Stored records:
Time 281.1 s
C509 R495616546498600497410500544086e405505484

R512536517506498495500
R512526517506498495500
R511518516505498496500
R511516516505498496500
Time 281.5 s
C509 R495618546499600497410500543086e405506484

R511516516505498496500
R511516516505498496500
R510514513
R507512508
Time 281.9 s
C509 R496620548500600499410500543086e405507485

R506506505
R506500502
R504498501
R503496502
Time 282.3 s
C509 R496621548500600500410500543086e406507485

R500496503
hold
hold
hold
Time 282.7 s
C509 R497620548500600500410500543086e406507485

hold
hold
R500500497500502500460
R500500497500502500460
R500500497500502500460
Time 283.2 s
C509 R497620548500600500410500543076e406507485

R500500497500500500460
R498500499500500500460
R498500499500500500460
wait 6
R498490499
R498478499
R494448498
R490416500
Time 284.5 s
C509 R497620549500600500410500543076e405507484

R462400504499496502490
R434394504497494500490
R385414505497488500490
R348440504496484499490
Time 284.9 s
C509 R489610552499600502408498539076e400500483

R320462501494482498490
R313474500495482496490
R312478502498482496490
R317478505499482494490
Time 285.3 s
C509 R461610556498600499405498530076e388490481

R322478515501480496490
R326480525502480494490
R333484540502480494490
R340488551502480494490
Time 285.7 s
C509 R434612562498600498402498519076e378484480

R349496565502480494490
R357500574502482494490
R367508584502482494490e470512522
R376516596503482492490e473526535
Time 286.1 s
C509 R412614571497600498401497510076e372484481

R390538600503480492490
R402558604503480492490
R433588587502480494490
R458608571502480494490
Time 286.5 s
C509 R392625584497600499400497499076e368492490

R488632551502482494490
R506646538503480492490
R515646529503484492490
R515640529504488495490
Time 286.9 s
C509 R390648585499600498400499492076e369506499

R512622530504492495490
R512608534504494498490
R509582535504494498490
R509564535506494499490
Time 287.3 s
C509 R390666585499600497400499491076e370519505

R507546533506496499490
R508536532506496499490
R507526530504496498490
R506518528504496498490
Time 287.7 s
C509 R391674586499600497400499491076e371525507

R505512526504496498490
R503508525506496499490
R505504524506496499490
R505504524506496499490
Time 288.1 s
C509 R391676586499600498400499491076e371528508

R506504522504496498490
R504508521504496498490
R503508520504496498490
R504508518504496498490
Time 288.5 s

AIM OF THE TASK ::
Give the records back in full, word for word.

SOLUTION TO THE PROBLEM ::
Time 281.1 s
C509 R495616546498600497410500544086e405505484

R512536517506498495500
R512526517506498495500
R511518516505498496500
R511516516505498496500
Time 281.5 s
C509 R495618546499600497410500543086e405506484

R511516516505498496500
R511516516505498496500
R510514513
R507512508
Time 281.9 s
C509 R496620548500600499410500543086e405507485

R506506505
R506500502
R504498501
R503496502
Time 282.3 s
C509 R496621548500600500410500543086e406507485

R500496503
hold
hold
hold
Time 282.7 s
C509 R497620548500600500410500543086e406507485

hold
hold
R500500497500502500460
R500500497500502500460
R500500497500502500460
Time 283.2 s
C509 R497620548500600500410500543076e406507485

R500500497500500500460
R498500499500500500460
R498500499500500500460
wait 6
R498490499
R498478499
R494448498
R490416500
Time 284.5 s
C509 R497620549500600500410500543076e405507484

R462400504499496502490
R434394504497494500490
R385414505497488500490
R348440504496484499490
Time 284.9 s
C509 R489610552499600502408498539076e400500483

R320462501494482498490
R313474500495482496490
R312478502498482496490
R317478505499482494490
Time 285.3 s
C509 R461610556498600499405498530076e388490481

R322478515501480496490
R326480525502480494490
R333484540502480494490
R340488551502480494490
Time 285.7 s
C509 R434612562498600498402498519076e378484480

R349496565502480494490
R357500574502482494490
R367508584502482494490e470512522
R376516596503482492490e473526535
Time 286.1 s
C509 R412614571497600498401497510076e372484481

R390538600503480492490
R402558604503480492490
R433588587502480494490
R458608571502480494490
Time 286.5 s
C509 R392625584497600499400497499076e368492490

R488632551502482494490
R506646538503480492490
R515646529503484492490
R515640529504488495490
Time 286.9 s
C509 R390648585499600498400499492076e369506499

R512622530504492495490
R512608534504494498490
R509582535504494498490
R509564535506494499490
Time 287.3 s
C509 R390666585499600497400499491076e370519505

R507546533506496499490
R508536532506496499490
R507526530504496498490
R506518528504496498490
Time 287.7 s
C509 R391674586499600497400499491076e371525507

R505512526504496498490
R503508525506496499490
R505504524506496499490
R505504524506496499490
Time 288.1 s
C509 R391676586499600498400499491076e371528508

R506504522504496498490
R504508521504496498490
R503508520504496498490
R504508518504496498490
Time 288.5 s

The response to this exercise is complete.